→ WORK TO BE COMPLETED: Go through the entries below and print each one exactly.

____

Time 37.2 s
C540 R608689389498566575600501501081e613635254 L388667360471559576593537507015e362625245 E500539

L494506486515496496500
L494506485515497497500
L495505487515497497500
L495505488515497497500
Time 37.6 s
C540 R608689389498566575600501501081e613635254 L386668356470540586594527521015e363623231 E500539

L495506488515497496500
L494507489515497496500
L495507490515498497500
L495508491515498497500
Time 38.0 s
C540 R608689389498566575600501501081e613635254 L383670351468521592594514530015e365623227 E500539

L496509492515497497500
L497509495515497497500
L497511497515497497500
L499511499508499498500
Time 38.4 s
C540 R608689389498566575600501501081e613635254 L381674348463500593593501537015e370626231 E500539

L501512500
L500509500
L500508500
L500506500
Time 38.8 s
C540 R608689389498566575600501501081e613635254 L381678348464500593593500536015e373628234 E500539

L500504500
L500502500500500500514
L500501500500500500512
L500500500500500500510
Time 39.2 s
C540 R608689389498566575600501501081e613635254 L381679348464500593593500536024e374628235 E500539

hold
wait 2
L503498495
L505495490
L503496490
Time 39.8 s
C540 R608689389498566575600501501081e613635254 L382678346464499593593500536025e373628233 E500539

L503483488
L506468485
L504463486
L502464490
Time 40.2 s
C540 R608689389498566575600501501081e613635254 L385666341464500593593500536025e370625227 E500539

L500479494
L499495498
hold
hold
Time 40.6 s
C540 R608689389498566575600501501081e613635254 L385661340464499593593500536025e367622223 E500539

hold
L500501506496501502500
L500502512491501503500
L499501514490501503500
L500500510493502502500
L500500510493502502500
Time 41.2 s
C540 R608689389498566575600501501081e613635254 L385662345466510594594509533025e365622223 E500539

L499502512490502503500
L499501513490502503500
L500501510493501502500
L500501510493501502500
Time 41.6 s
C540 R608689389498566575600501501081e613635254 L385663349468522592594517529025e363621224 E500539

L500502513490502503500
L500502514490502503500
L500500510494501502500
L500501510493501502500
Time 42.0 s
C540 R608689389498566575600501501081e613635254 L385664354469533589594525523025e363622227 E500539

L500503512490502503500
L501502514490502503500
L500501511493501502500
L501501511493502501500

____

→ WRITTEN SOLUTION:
Time 37.2 s
C540 R608689389498566575600501501081e613635254 L388667360471559576593537507015e362625245 E500539

L494506486515496496500
L494506485515497497500
L495505487515497497500
L495505488515497497500
Time 37.6 s
C540 R608689389498566575600501501081e613635254 L386668356470540586594527521015e363623231 E500539

L495506488515497496500
L494507489515497496500
L495507490515498497500
L495508491515498497500
Time 38.0 s
C540 R608689389498566575600501501081e613635254 L383670351468521592594514530015e365623227 E500539

L496509492515497497500
L497509495515497497500
L497511497515497497500
L499511499508499498500
Time 38.4 s
C540 R608689389498566575600501501081e613635254 L381674348463500593593501537015e370626231 E500539

L501512500
L500509500
L500508500
L500506500
Time 38.8 s
C540 R608689389498566575600501501081e613635254 L381678348464500593593500536015e373628234 E500539

L500504500
L500502500500500500514
L500501500500500500512
L500500500500500500510
Time 39.2 s
C540 R608689389498566575600501501081e613635254 L381679348464500593593500536024e374628235 E500539

hold
wait 2
L503498495
L505495490
L503496490
Time 39.8 s
C540 R608689389498566575600501501081e613635254 L382678346464499593593500536025e373628233 E500539

L503483488
L506468485
L504463486
L502464490
Time 40.2 s
C540 R608689389498566575600501501081e613635254 L385666341464500593593500536025e370625227 E500539

L500479494
L499495498
hold
hold
Time 40.6 s
C540 R608689389498566575600501501081e613635254 L385661340464499593593500536025e367622223 E500539

hold
L500501506496501502500
L500502512491501503500
L499501514490501503500
L500500510493502502500
L500500510493502502500
Time 41.2 s
C540 R608689389498566575600501501081e613635254 L385662345466510594594509533025e365622223 E500539

L499502512490502503500
L499501513490502503500
L500501510493501502500
L500501510493501502500
Time 41.6 s
C540 R608689389498566575600501501081e613635254 L385663349468522592594517529025e363621224 E500539

L500502513490502503500
L500502514490502503500
L500500510494501502500
L500501510493501502500
Time 42.0 s
C540 R608689389498566575600501501081e613635254 L385664354469533589594525523025e363622227 E500539

L500503512490502503500
L501502514490502503500
L500501511493501502500
L501501511493502501500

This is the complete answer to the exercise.